Only if you discount people's ability to think for themselves. Both these candidates had been in the public eye for decades. People decided based on what they've witnessed with their own eyes.
You work in advertising in >20 years, you really think you would have job if it didn't work?

Everyone who you will ask will absolutely say they aren't influenced by advertising, yet the branded products are still successful despite being more expensive.

For example medication, people still are buying Tylenol, Mortin, Aleve despite there being cheaper alternatives that are essentially the same thing: Acetaminophen, Ibuprofen, Naproxen. They will start buying these generics only after they are educated that these things are the same thing.

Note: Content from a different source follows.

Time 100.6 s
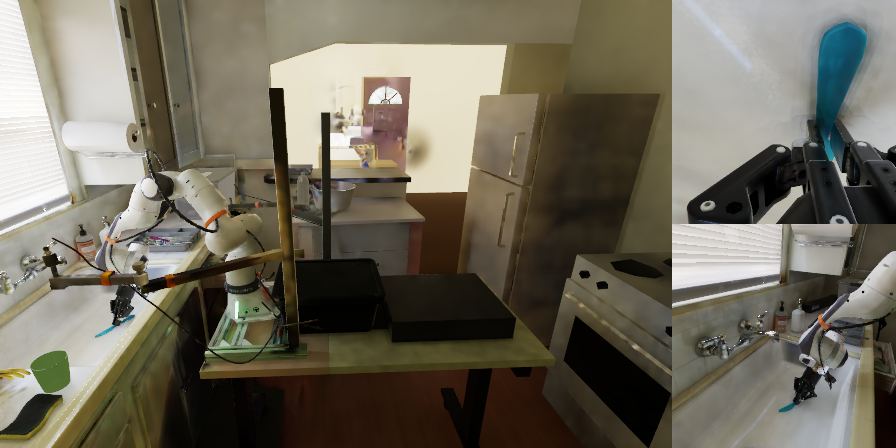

If you're looking for an insurance company (for a car, life etc) you will tend to chose companies that you heard the name of. You might pick up one that's not familiar (to you) only after you do research or someone else will recommend it to you.

It's same with politics, if you would do research I don't think those campaigns would influence you much, but most people won't have time to do a research.

Personally, I buy the big brand name drugs over generics for the somewhat-rational reason that I trust the quality control and deep pockets of a Johnson and Johnson or GlaxoSmithKline more than I trust whatever random company makes those generics. It’s probably a minuscule extra risk but my medication budget is a few bucks a year and I am happy to have the extra peace of mind of knowing that a $300 billion company’s reputation is resting on these pills not being contaminated.
I guess it's your choice, but it's not like those companies didn't have scandals in that area.
Yeah I agree completely. The media can manipulate this by controlling what people witness with their own eyes.

People tend to stick to a small number of news sources, so these sources only tell one side of a story.

You need as much of the info as possible to think for yourself, and you can be manipulated by what you have witnessed.